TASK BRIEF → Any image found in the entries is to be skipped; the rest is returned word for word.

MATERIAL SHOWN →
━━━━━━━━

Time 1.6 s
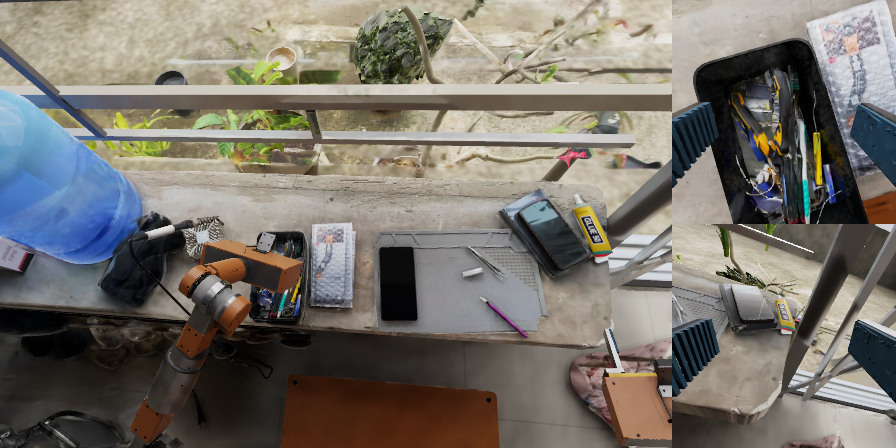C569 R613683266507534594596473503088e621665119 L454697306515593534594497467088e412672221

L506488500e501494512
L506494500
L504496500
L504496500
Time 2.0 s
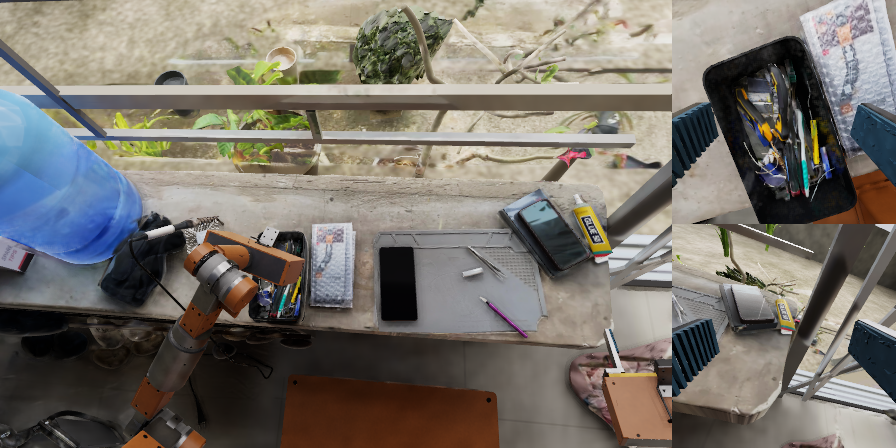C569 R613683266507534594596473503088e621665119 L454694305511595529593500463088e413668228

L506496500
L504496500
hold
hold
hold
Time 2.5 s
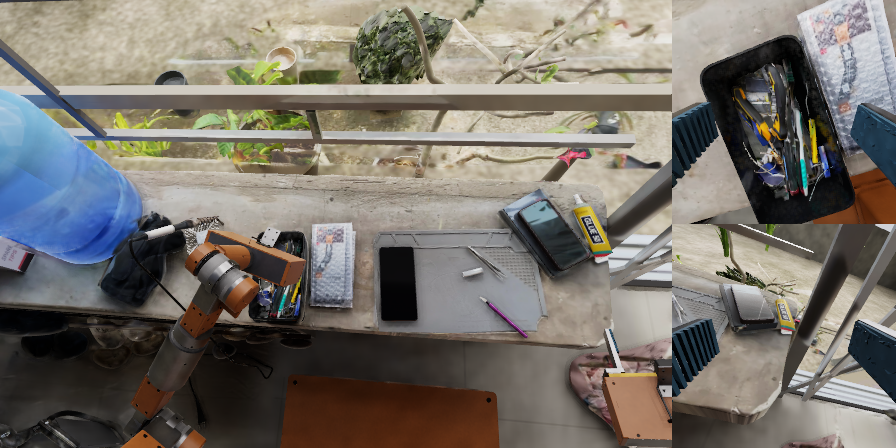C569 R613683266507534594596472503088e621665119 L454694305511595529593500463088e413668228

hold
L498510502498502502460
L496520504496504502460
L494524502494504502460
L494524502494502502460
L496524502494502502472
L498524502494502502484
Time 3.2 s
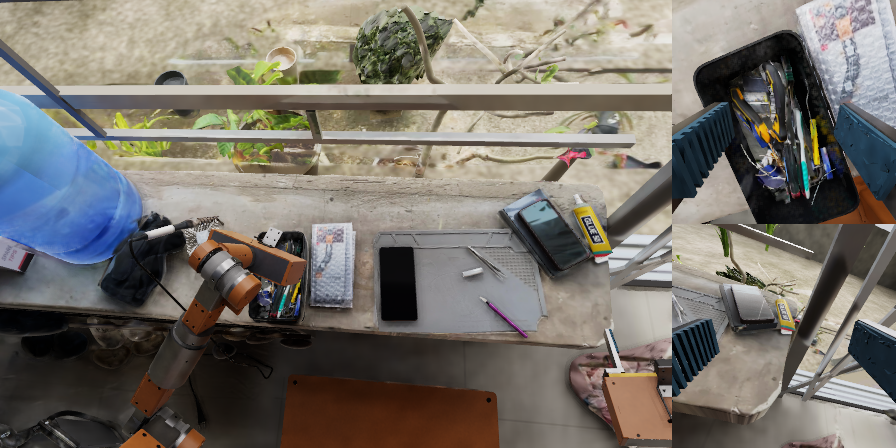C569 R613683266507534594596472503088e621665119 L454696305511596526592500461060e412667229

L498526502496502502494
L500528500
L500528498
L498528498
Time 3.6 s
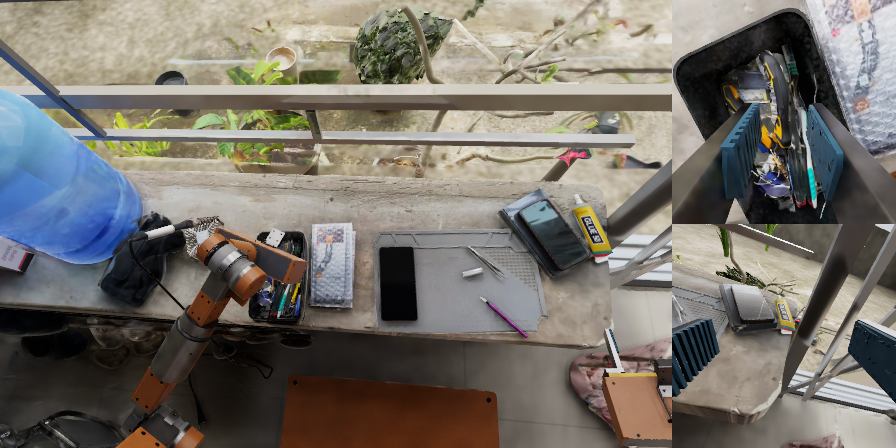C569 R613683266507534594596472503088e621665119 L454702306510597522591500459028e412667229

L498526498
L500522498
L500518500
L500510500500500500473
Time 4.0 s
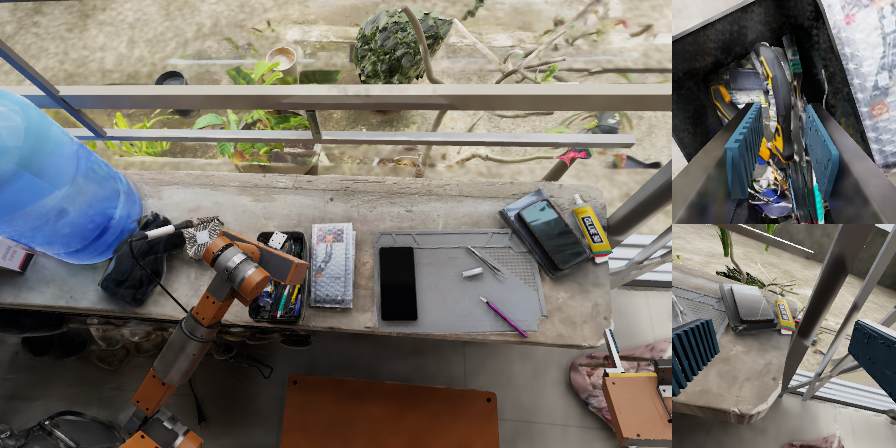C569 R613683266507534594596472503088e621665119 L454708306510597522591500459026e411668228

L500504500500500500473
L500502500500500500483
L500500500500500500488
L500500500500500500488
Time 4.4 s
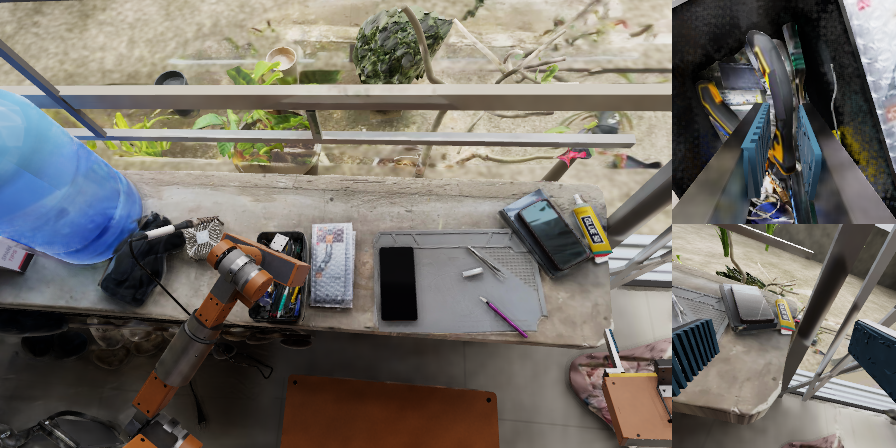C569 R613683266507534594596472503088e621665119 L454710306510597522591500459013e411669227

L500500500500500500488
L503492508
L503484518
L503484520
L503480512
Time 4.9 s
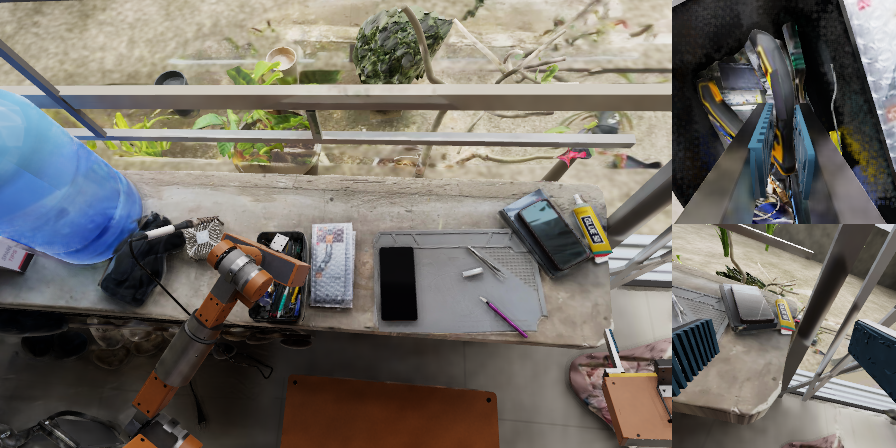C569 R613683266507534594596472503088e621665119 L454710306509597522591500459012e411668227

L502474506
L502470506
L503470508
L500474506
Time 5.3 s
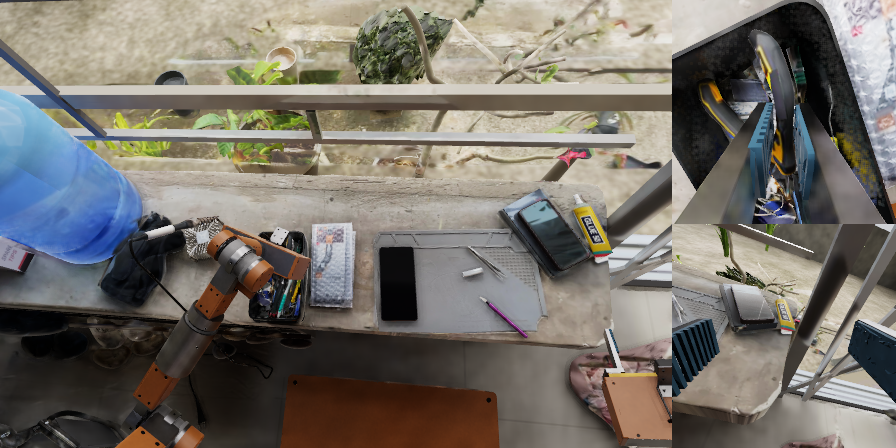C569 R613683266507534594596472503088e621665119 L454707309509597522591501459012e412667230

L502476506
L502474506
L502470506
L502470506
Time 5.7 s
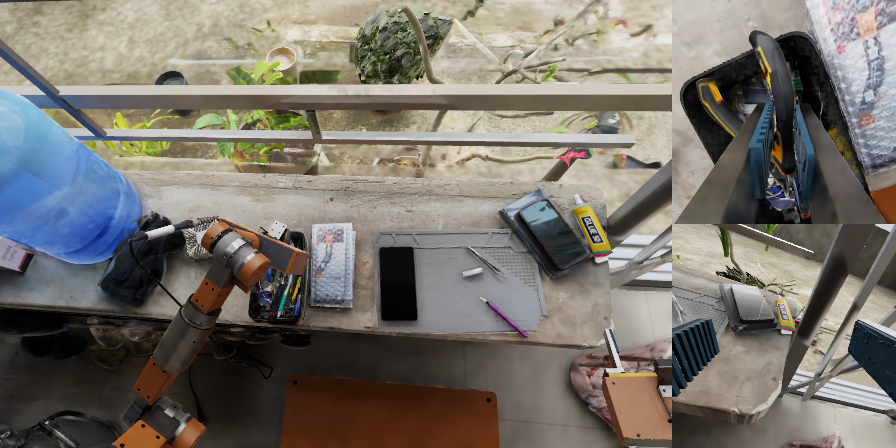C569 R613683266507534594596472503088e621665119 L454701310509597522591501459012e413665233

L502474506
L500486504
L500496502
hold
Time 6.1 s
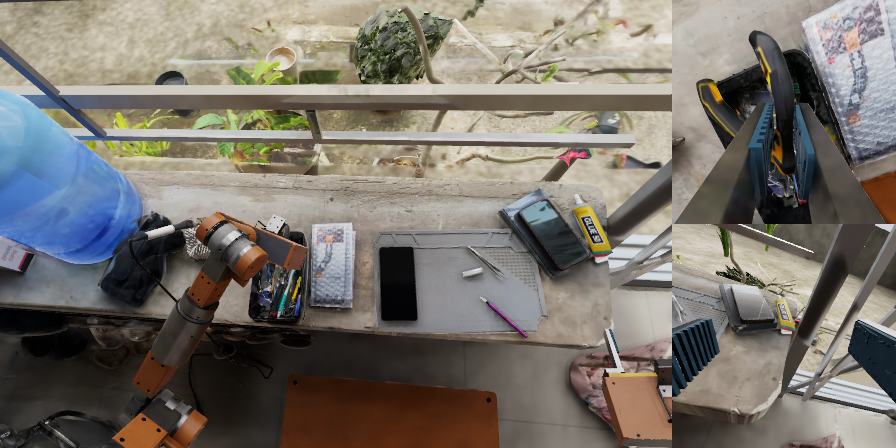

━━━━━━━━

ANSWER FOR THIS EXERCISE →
Time 1.6 s
C569 R613683266507534594596473503088e621665119 L454697306515593534594497467088e412672221

L506488500e501494512
L506494500
L504496500
L504496500
Time 2.0 s
C569 R613683266507534594596473503088e621665119 L454694305511595529593500463088e413668228

L506496500
L504496500
hold
hold
hold
Time 2.5 s
C569 R613683266507534594596472503088e621665119 L454694305511595529593500463088e413668228

hold
L498510502498502502460
L496520504496504502460
L494524502494504502460
L494524502494502502460
L496524502494502502472
L498524502494502502484
Time 3.2 s
C569 R613683266507534594596472503088e621665119 L454696305511596526592500461060e412667229

L498526502496502502494
L500528500
L500528498
L498528498
Time 3.6 s
C569 R613683266507534594596472503088e621665119 L454702306510597522591500459028e412667229

L498526498
L500522498
L500518500
L500510500500500500473
Time 4.0 s
C569 R613683266507534594596472503088e621665119 L454708306510597522591500459026e411668228

L500504500500500500473
L500502500500500500483
L500500500500500500488
L500500500500500500488
Time 4.4 s
C569 R613683266507534594596472503088e621665119 L454710306510597522591500459013e411669227

L500500500500500500488
L503492508
L503484518
L503484520
L503480512
Time 4.9 s
C569 R613683266507534594596472503088e621665119 L454710306509597522591500459012e411668227

L502474506
L502470506
L503470508
L500474506
Time 5.3 s
C569 R613683266507534594596472503088e621665119 L454707309509597522591501459012e412667230

L502476506
L502474506
L502470506
L502470506
Time 5.7 s
C569 R613683266507534594596472503088e621665119 L454701310509597522591501459012e413665233

L502474506
L500486504
L500496502
hold
Time 6.1 s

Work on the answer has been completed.